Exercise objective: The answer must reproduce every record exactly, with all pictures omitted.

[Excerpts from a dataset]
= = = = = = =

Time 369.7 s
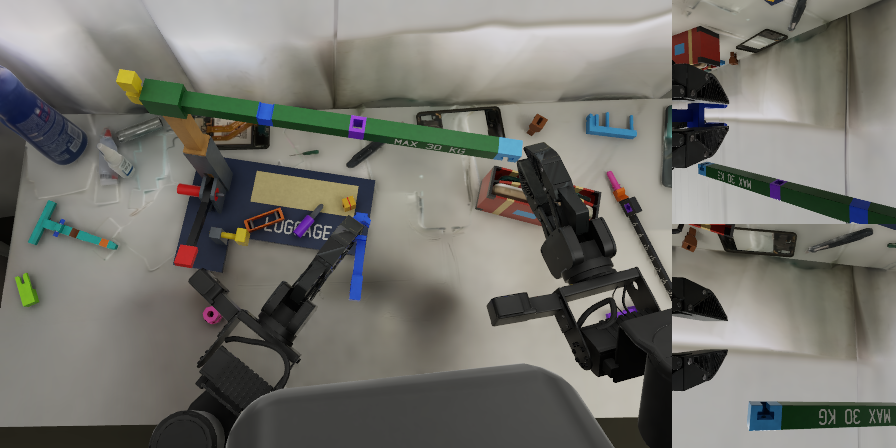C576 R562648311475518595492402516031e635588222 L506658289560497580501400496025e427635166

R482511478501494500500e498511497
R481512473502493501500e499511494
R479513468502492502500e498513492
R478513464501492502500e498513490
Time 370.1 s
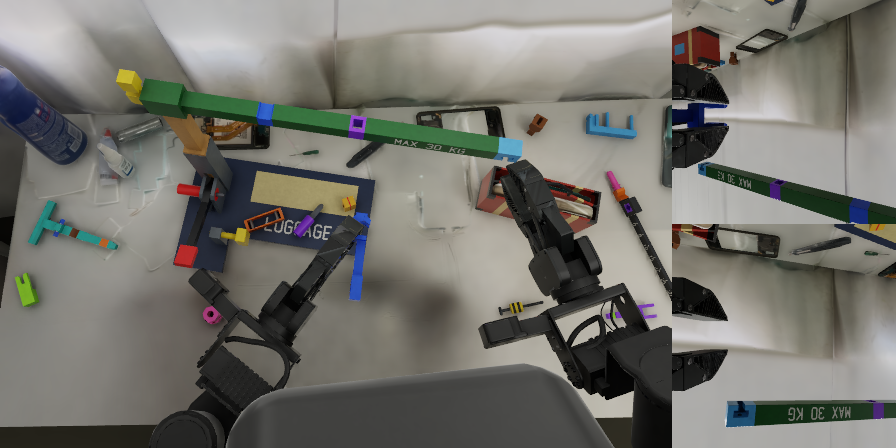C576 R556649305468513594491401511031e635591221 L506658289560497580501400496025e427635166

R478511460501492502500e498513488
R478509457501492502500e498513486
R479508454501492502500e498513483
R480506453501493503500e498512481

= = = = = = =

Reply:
Time 369.7 s
C576 R562648311475518595492402516031e635588222 L506658289560497580501400496025e427635166

R482511478501494500500e498511497
R481512473502493501500e499511494
R479513468502492502500e498513492
R478513464501492502500e498513490
Time 370.1 s
C576 R556649305468513594491401511031e635591221 L506658289560497580501400496025e427635166

R478511460501492502500e498513488
R478509457501492502500e498513486
R479508454501492502500e498513483
R480506453501493503500e498512481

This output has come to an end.